1

I am trying to understand how to pass a data frame to an R function. I found an answer to this question on StackOverflow that provides the following demonstration / solution:

Pass a data.frame column name to a function

df <- data.frame(A=1:10, B=2:11, C=3:12)
fun1 <- function(x, column){
  max(x[,column])
}

fun1(df, "B")
fun1(df, c("B","A"))

This makes sense to me, but I don't quit understand the rules for calling data frames within a function. Take the following example:

data(iris)
x.test <- function(df, x){ 
  out <- with(df, mean(x))
  return(out)
}    
x.test(iris, "Sepal.Length")

The output of this is NA, with a warning message. But, if I do the same procedure without the function it seems to work just fine.

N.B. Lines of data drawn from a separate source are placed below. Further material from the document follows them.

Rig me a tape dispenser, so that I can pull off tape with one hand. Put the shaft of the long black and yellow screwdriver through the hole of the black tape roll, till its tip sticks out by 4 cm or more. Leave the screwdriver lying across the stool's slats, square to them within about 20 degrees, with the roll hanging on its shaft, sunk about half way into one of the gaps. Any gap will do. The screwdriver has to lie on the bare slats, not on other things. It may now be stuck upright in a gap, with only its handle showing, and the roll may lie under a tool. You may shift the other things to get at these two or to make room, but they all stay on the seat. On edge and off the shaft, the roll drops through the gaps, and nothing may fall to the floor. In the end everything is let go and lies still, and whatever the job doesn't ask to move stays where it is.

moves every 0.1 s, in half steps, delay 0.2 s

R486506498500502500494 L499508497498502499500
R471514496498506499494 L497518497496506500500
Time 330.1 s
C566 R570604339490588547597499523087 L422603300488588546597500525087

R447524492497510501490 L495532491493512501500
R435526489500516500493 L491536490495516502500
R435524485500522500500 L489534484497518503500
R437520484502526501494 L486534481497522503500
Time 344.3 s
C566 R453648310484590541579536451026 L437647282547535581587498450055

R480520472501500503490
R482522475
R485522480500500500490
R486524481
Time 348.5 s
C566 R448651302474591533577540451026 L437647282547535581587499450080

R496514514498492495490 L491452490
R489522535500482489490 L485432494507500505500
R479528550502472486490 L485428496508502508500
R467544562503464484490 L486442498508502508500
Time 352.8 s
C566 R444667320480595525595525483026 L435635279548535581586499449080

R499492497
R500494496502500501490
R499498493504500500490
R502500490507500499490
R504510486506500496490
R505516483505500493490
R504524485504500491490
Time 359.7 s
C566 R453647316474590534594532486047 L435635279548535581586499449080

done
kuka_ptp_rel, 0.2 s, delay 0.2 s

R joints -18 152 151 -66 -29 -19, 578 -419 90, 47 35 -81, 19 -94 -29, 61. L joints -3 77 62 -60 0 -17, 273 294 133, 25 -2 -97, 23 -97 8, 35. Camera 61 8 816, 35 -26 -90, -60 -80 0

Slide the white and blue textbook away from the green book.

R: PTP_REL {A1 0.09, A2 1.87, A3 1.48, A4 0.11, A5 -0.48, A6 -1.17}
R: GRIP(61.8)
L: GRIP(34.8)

with(iris, mean(Sepal.Length))

I'm obviously missing something here -- any help would be greatly appreciated.

Thanks!

Community
  • 1
  • 1
Brian P
  • 1,496
  • 4
  • 25
  • 38
  • Note that you're passing Sepal.Length in as characters. The equivalent call would be `with(iris, mean("Sepal.Length"))` – Dason May 03 '14 at 15:04
  • @Dason: True, they aren't equivalent, so maybe that wasn't my best phrasing. I guess I am trying to have the function return the same thing as with(iris, mean(Sepal.Length)). When I remove the quotation marks, the function returns an error: "object 'Sepal.Length' not found. – Brian P May 03 '14 at 15:19
  • Why I changed the title: The problem was not in the passage of either the dataframe or the character vector, but with the evaluation inside the function using `with`. – IRTFM May 03 '14 at 16:26

2 Answers2

1

You have been given the correct advice already (which was to use "[" or "[[" rather than with inside functions) but it might also be helpful to ponder why the problem occurred. Inside the with you asked the mean function to return the mean of a character vector, so NA was the result. When you used with at the interactive level, you had no quotes around the character name of the column and if you had you would have gotten the same result:

> with(iris, mean('Sepal.Length'))
[1] NA
Warning message:
In mean.default("Sepal.Length") :
  argument is not numeric or logical: returning NA

If you had used the R get mechanism for "promoting" a character object to return the result of a named object you would actually have succeeded, although with is still generally not recommended for programming use:

x.test <- function(df, x){ 
   out <- with(df, mean( get(x)) )    #  get() retrieves the named object from the workspace
   return(out)
 }    
 x.test(iris, "Sepal.Length")
#[1] 5.843333

See the Details section of the ?with page for warnings about its use in functions.

IRTFM
  • 258,963
  • 21
  • 364
  • 487
  • Thanks much for the explanation. A solution was provided, but now I get why `with` was a problem. – Brian P May 03 '14 at 23:36
0

This will work

data(iris)
x.test <- function(df, x){ 
  out <- mean(df[, x])
  return(out)
}    
x.test(iris, "Sepal.Length")

Your code is trying to take mean("Sepal.Length") which is clearly not what you want.

James King
  • 6,229
  • 3
  • 25
  • 40